‘Jackie’: A Truly Intimate Portrait | Film Review

 

“My husband was a great man”.

 

Was it all that Jackie had to express? Or was there more? Pablo Larrain’s captivating biopic follows Jackie being interviewed days after her husband’s assassination, as she tries to secure his legacy.

 

Jackie is brutally powerful. Bloody clothes stained with the remains of her husband’s brain. She removes it from her face before being violently subjected to the swearing-in of Lindon B. Johnson. And in an instant she is no longer first lady, no longer Mrs John F Kennedy and yet still covered with blood.

 

“I lost track somewhere, what was real, what was performance”.

 

Jackie is fictionally honest. Larrain inserts real footage from 1960s and interposes them with factual reconstitutions and fictional scenes. Larrain is a director who enjoys playing with facts and fiction. In Neruda, Larrain follows the persecuted communist poet, Pablo Neruda, from Chile using historical facts, fictional characters and beautiful scenery, giving the biopic, an almost poetic sensation.

 

In Jackie, Larrain restages the 1962 TV documentary, A Tour of the White House With Mrs John F Kennedy. We see Jackie brilliantly portrayed by Nathalie Portman but it is Jackie’s very own voice that we hear. Performance entered Jackie’s life and simply took over.

 

Jackie is utterly intimate. Numerous wordless and lonely scenes and looming close-ups. Jackie sleeps alone, Jackie drinks alone, Jackie with her children, Jackie wanders the White House, always alone.. Perhaps unlikely, these scenes open us to a much deeper and intimate look at the grieving mother.

 

“There should be more horses, more soldiers… There’s more crying, more cameras… I will march with Jack, alone if necessary”.

 

If it was her husband’s legacy that Jackie was desperately trying to save, it is with hers that we end up.

 

The Kennedy’s are still the most famous presidential couple in American history.

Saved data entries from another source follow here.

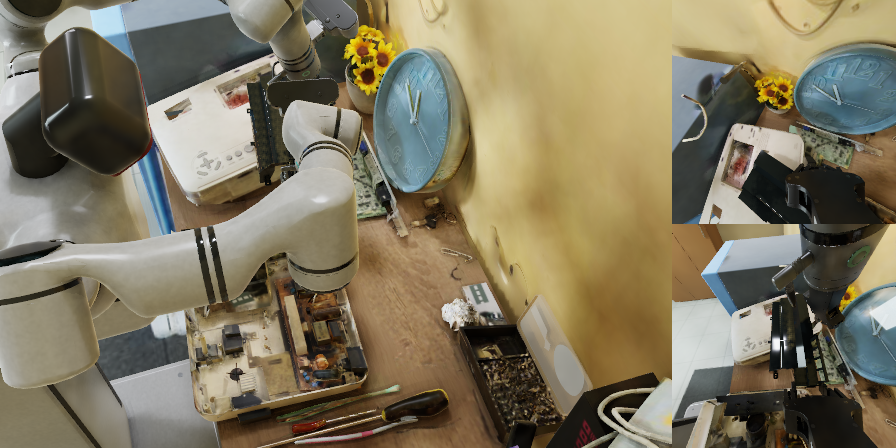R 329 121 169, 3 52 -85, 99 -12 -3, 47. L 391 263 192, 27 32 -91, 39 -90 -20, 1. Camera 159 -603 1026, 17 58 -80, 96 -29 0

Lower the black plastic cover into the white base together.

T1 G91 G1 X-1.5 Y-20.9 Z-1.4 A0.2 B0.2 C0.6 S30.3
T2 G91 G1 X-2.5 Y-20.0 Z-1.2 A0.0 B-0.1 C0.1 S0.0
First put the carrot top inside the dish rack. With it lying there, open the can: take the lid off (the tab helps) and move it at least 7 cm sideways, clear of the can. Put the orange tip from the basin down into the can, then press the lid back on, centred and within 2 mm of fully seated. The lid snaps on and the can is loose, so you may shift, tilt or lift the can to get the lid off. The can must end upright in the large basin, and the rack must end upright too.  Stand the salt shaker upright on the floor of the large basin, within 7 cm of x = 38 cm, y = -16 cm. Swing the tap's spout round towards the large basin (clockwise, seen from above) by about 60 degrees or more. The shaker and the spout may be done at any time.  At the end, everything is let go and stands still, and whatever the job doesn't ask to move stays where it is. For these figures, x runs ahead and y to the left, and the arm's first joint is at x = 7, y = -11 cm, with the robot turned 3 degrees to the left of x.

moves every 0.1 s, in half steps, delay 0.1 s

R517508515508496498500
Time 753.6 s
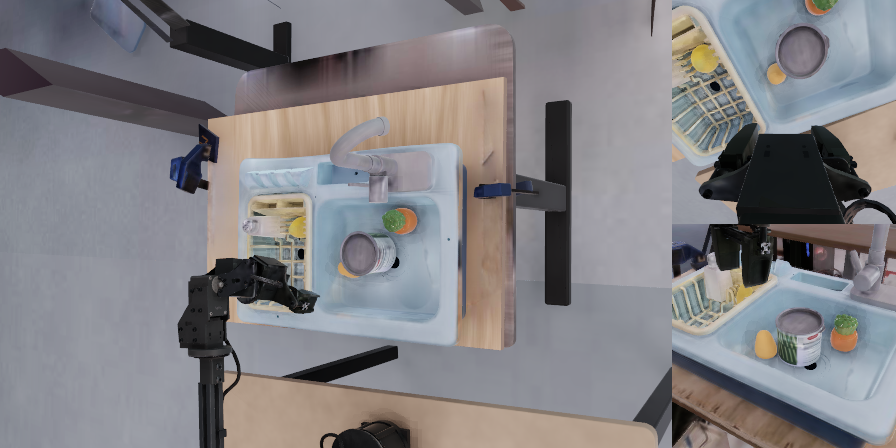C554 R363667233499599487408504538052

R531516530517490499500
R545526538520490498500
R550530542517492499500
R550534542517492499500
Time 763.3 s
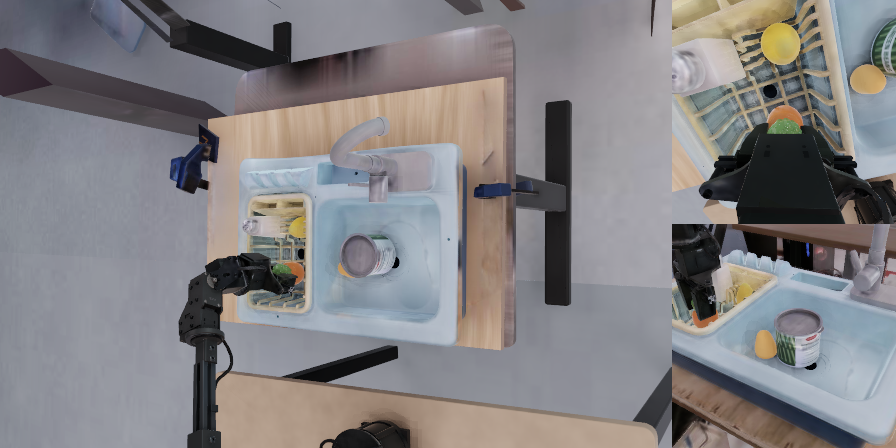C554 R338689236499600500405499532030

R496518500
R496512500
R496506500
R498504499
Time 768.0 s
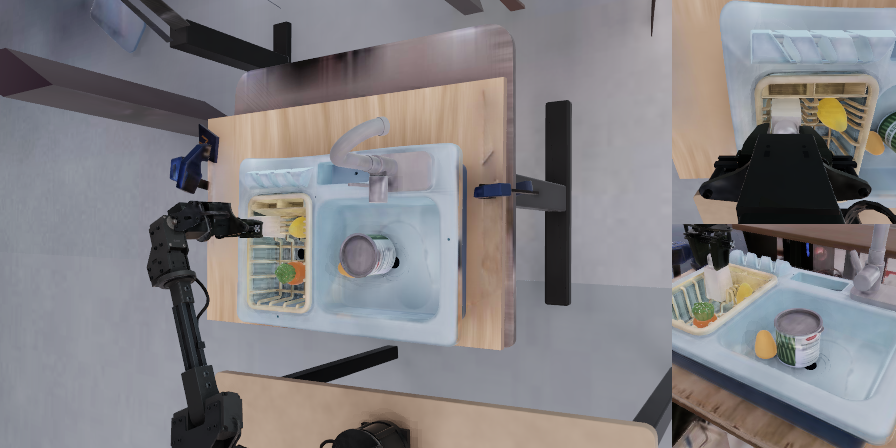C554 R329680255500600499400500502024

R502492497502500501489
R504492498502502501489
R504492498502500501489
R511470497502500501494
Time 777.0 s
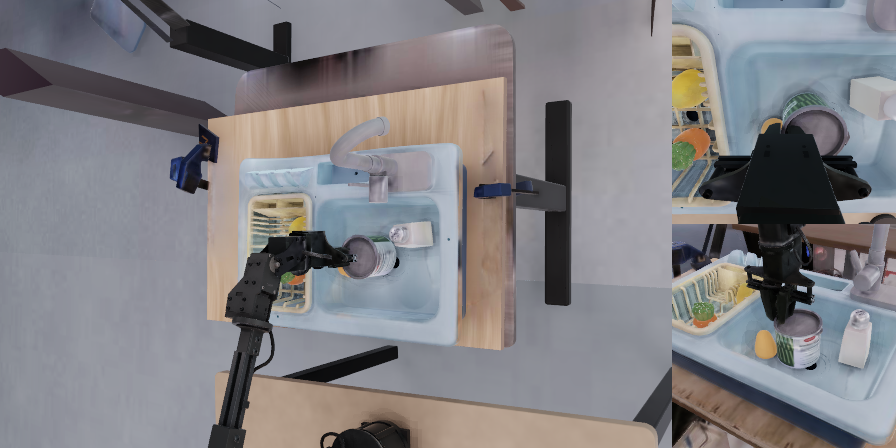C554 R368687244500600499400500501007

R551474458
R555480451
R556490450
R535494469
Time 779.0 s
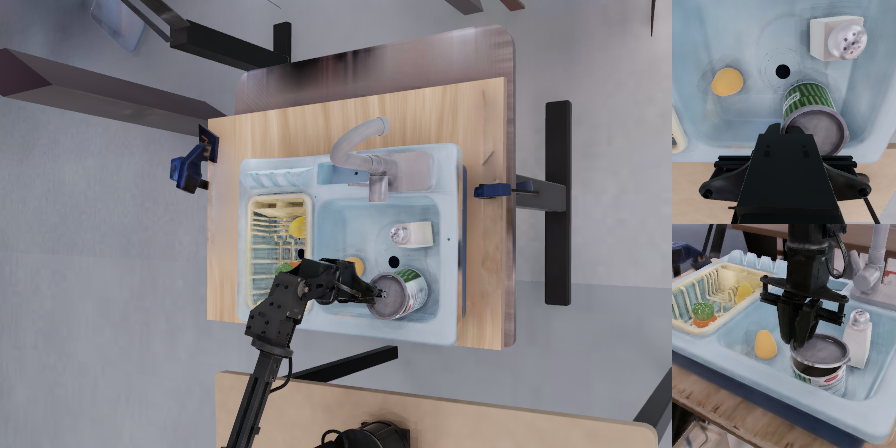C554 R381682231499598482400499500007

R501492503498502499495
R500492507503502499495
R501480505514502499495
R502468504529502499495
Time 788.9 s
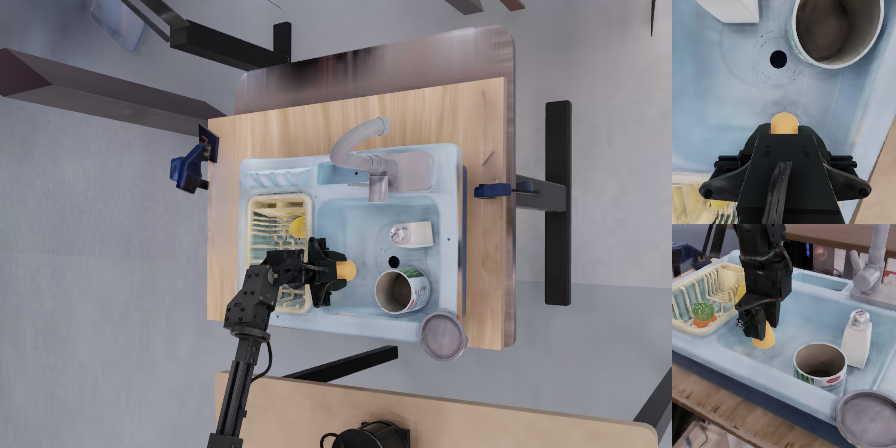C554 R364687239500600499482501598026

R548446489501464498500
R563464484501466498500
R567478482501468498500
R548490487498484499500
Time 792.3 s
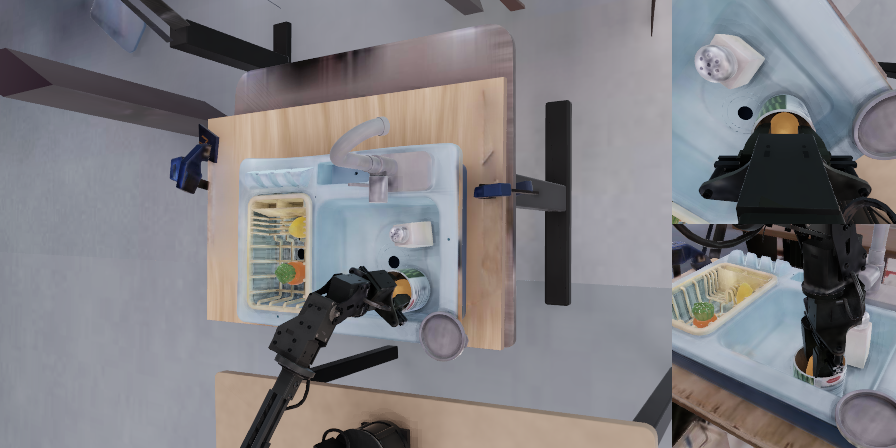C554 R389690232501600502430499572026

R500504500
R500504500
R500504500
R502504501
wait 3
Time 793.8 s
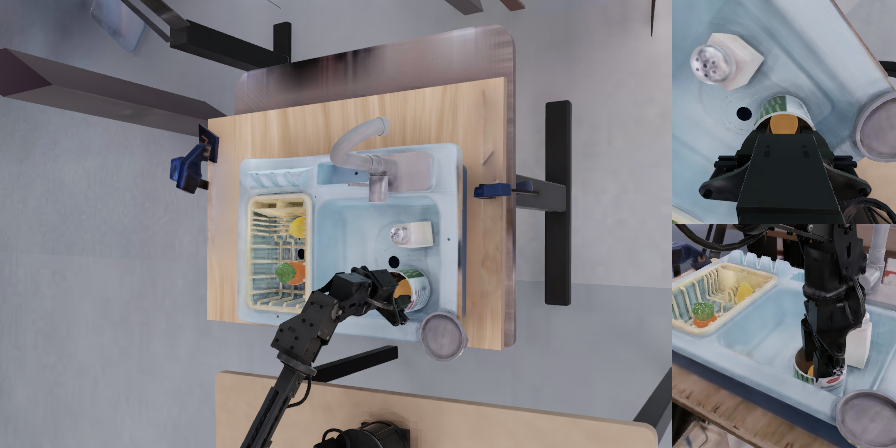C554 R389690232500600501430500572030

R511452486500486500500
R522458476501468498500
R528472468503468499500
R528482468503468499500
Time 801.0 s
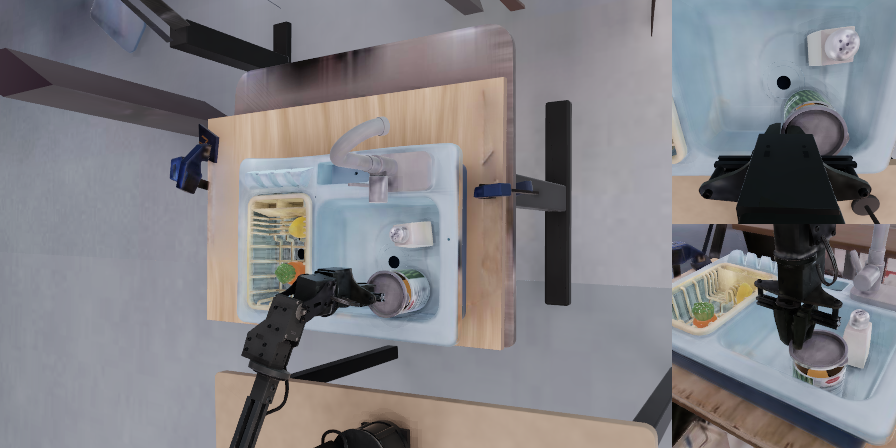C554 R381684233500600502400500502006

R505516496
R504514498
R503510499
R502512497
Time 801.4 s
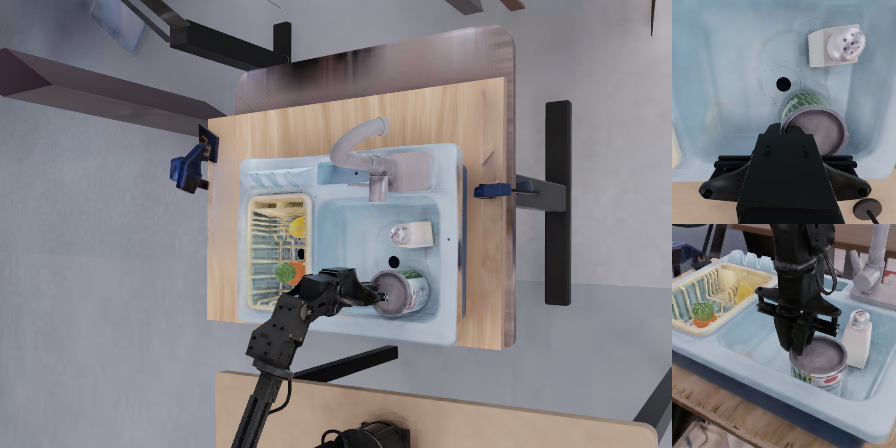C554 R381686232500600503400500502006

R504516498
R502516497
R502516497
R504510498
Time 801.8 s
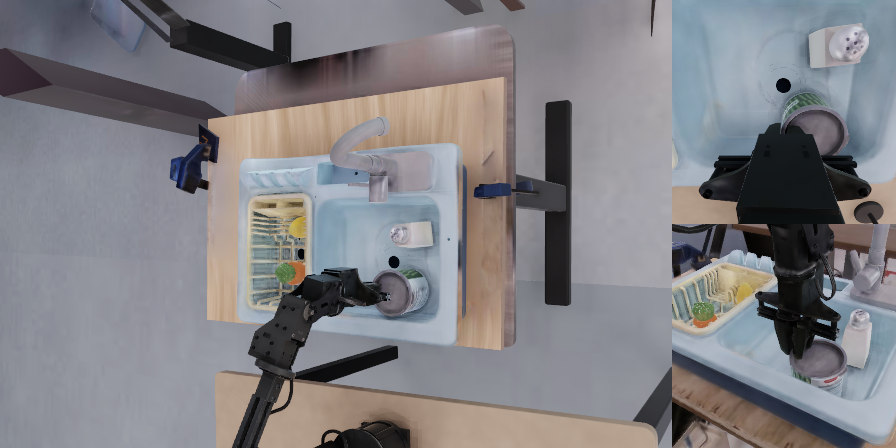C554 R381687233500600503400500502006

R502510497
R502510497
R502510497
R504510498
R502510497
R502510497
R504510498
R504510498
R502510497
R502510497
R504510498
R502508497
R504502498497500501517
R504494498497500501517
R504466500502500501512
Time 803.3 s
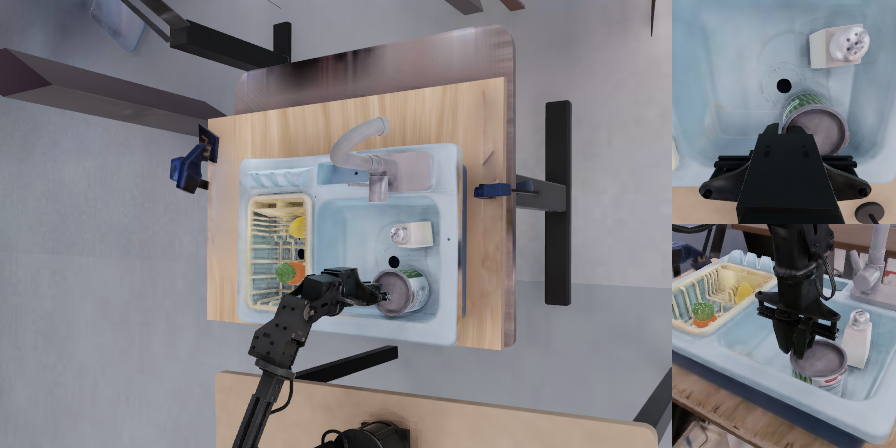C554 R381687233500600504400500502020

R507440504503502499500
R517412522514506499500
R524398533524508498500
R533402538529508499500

We remember the surprising victory, the handsome president, the tragic ending and of course the beautiful Mrs. Kennedy. But what Larrain delivers is a truly intimate portrait of what has perhaps not been said enough: her grief, her passion, her love and her courage. All together nurtured by the powerful, sometimes brutal but mostly enthralling score by Mica Levi.

 

“People will remember your dignity, Mrs. Kennedy”.

 

Jackie, directed by Pablo Larrain and starring Nathalie Portman, Peter Sarsgarrd and Greta Gerwig, was released in the UK on Friday (January 20).